Les atouts ont toujours été là mais sont désormais renforcés : une nouvelle génération d’artistes dynamiques en quête d’un autre mode de vie et d’une autre économie s’y est installée, à une échelle comparable à aucune autre ville française en dehors de Paris (malgré le volontarisme de Montpellier). Art-O-Rama le reconnaît, invitant dans ses murs deux projets curatoriaux remarqués l’année dernière dans le Off : les artistes Davide Bertocchi et Sergio Verastegui proposent des vinyles d’artistes (Saâdane Afif, Pauline Curnier Jardin, Julien Discrit, Matthieu Laurette…) et les curateurs Arlène Berceliot Courtin & Thibault Vanco ont nommé une sélection d’artistes particulièrement stimulante pour le prix Région Sud. Le secret de cette foire à échelle humaine (31 galeries dont deux tiers d’enseignes étrangères), tournée vers le secteur exigeant de la création émergente, reste la combinaison d’un regard international pointu et d’une atmosphère locale unique, informelle et inclusive, portée par le dynamisme des artistes plus que des institutions.
Attaque aux frontières...
Les artistes présentés explorent questions et débats qui traversent l’époque.
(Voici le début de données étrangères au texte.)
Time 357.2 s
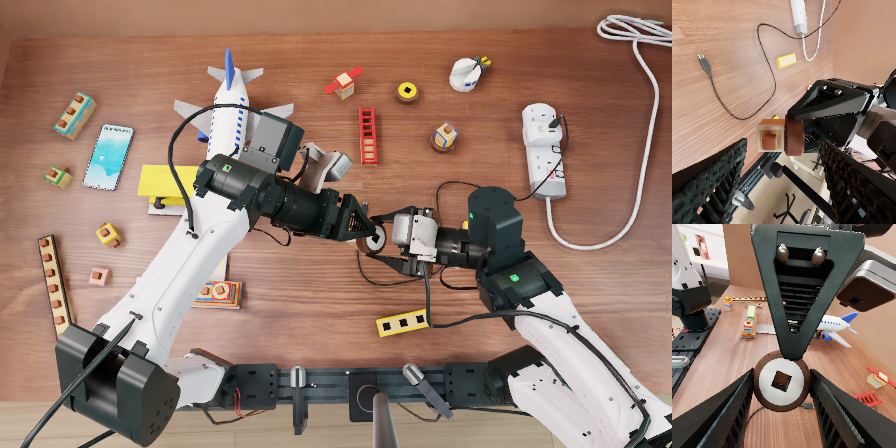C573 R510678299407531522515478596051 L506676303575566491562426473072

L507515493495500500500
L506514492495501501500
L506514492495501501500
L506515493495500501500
Si Colin Snapp (Alexander Levy, Berlin) s’intéresse au tourisme devenu fournisseur d’images pour les réseaux sociaux, Basile Ghosn (Sans Titre 2016, Paris) confronte le passé et le futur des technologies d’impression et des utopies architecturales, tandis que Gillian Brett (C + N Canepaneri, Milan) emploie des débris technologiques qui nous rappellent le caractère matériel de l’univers dit virtuel. Plutôt que le cyber-espace, la foire expose de nombreux artistes en train de réinventer l’espace domestique, s’attaquant aux frontières entre art, artisanat et design : les rideaux du « Salon Tactile » de Erika Hock (Cosar HMT, Düsseldorf) sont une revisitation du stand moderniste de Mies van der Rohe et Lilly Reich, tandis que le duo HC (Lucas Hirsch, Düsseldorf) propose des céramiques inspirées de rituels de la vallée d’Aoste en Italie. La veine artisanale se prolonge dans les prothèses d’un corps disfonctionnel d'Alessandro Agudio (Fanta, Milan), les peintures en bois investissant la mythologie de la figure de l’artiste chez Mathis Collins (Crèvecoeur, Paris), les sculptures baroques et féministes de Kris Lemsalu (Koppe Astner, Glasgow) ou les céramiques corporelles retournées comme un gant par Anna Schachinger (Sophie Tappeiner, Vienna).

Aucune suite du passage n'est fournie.